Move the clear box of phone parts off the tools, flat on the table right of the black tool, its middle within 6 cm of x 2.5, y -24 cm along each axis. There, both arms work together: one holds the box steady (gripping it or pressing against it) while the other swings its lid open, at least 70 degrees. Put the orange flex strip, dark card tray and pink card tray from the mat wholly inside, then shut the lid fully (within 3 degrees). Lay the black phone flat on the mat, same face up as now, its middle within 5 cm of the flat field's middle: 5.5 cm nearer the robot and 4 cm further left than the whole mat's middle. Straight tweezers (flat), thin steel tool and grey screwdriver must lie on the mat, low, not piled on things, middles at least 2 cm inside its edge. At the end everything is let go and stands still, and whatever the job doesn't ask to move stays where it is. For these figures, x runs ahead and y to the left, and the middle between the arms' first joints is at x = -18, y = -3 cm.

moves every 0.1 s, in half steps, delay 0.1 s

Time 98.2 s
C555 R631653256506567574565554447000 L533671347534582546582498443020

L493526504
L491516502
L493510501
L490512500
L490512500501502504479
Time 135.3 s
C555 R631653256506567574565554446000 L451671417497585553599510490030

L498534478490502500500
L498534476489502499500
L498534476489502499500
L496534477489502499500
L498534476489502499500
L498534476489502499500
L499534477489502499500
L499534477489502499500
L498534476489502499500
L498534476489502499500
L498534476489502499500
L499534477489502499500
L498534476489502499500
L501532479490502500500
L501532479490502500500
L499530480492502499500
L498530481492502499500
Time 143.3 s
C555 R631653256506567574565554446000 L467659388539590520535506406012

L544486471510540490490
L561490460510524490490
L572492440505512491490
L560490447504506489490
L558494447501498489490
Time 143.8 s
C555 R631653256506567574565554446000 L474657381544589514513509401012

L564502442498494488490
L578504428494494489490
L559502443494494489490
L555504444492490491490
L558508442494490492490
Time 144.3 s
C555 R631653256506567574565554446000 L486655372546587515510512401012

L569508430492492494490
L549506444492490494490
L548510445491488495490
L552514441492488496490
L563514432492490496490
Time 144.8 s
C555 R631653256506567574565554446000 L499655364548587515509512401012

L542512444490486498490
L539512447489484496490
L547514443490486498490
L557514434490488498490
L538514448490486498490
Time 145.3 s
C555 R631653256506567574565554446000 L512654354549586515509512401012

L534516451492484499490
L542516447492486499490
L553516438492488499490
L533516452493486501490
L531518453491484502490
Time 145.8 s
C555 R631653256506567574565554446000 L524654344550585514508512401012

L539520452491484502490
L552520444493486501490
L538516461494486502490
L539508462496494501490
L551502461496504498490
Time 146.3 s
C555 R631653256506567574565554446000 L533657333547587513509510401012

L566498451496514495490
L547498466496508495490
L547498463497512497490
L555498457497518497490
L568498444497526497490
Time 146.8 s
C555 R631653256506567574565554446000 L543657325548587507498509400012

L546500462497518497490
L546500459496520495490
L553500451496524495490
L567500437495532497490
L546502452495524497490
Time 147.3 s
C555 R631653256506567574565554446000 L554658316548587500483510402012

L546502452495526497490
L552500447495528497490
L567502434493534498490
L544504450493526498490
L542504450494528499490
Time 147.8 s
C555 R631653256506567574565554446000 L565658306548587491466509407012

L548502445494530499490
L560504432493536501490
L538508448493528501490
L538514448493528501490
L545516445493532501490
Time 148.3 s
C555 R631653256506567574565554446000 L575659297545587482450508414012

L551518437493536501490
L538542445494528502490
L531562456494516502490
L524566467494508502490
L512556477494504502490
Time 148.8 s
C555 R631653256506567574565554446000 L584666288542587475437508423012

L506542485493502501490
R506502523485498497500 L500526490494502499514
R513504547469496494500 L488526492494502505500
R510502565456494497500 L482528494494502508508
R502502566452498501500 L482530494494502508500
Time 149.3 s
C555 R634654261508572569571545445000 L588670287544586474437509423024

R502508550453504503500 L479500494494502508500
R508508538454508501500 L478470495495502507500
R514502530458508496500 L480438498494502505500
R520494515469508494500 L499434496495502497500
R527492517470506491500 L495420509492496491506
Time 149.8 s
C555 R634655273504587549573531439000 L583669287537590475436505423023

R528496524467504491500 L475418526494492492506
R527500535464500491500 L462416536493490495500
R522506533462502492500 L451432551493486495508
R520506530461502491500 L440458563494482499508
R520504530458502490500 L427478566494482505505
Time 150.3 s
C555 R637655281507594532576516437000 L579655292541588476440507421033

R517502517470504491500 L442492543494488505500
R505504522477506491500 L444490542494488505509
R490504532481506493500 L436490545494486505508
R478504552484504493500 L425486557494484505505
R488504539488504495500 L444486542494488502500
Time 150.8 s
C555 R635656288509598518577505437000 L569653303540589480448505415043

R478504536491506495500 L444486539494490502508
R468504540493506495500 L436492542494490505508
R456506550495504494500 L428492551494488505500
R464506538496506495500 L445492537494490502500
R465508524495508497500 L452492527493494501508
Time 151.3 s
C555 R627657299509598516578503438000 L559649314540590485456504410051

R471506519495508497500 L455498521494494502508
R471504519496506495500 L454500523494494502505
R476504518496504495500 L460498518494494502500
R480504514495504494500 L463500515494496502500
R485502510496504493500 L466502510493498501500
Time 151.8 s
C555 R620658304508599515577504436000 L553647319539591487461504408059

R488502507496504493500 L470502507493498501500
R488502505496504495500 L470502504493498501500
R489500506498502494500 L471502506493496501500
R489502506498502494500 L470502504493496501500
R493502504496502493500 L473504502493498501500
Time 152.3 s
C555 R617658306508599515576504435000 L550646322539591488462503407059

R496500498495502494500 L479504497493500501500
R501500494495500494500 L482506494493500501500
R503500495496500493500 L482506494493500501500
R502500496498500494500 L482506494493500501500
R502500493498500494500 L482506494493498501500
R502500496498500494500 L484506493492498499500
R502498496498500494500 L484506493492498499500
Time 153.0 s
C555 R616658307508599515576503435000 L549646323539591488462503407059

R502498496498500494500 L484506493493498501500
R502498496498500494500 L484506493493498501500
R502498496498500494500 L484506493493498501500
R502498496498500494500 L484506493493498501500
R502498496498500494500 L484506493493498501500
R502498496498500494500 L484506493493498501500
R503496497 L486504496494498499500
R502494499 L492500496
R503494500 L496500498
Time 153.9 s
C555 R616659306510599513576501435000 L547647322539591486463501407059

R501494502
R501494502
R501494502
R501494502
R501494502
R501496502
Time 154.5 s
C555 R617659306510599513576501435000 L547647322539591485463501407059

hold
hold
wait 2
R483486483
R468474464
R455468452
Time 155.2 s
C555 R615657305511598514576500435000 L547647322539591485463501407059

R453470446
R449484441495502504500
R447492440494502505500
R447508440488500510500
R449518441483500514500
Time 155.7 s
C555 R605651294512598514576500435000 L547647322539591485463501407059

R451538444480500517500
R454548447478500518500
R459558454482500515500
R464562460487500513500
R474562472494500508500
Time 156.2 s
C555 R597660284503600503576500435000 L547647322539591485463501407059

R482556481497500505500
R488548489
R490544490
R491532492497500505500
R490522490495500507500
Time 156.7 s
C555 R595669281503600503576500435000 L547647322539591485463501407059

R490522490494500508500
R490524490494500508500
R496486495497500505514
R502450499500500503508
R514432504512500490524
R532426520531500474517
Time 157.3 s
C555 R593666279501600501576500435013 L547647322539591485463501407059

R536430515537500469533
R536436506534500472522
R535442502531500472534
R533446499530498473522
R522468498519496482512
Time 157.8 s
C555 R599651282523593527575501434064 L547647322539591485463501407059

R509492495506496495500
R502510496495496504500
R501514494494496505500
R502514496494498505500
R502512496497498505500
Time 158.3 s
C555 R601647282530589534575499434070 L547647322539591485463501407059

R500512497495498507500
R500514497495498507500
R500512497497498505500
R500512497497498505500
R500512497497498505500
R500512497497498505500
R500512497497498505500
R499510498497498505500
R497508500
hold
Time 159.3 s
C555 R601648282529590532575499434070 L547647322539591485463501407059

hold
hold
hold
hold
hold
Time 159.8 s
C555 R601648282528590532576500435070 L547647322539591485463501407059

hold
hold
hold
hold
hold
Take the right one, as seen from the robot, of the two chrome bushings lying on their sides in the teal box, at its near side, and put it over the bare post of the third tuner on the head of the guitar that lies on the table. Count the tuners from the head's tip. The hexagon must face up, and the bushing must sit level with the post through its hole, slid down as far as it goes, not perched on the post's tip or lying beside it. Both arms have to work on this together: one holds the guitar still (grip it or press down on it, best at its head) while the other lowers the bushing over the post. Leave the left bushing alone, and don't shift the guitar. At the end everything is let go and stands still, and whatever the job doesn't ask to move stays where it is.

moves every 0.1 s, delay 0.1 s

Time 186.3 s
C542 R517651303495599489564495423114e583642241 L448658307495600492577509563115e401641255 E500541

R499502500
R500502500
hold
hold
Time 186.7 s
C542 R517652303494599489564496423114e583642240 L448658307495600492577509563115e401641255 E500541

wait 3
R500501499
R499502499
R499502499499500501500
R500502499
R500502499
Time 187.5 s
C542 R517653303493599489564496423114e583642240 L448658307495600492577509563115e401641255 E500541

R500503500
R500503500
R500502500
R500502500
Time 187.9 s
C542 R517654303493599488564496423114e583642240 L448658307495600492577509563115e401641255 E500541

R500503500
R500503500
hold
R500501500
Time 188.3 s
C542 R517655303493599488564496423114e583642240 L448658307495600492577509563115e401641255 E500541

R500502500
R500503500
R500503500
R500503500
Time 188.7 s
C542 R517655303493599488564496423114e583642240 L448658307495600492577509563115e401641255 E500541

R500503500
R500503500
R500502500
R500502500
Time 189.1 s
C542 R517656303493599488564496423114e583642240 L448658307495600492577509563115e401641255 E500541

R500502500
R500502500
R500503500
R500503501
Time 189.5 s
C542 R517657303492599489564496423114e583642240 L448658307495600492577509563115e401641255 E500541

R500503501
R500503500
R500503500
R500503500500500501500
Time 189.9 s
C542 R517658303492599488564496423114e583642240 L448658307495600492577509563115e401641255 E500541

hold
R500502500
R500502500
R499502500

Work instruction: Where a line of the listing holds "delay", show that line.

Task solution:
moves every 0.1 s, in half steps, delay 0.1 s
moves every 0.1 s, delay 0.1 s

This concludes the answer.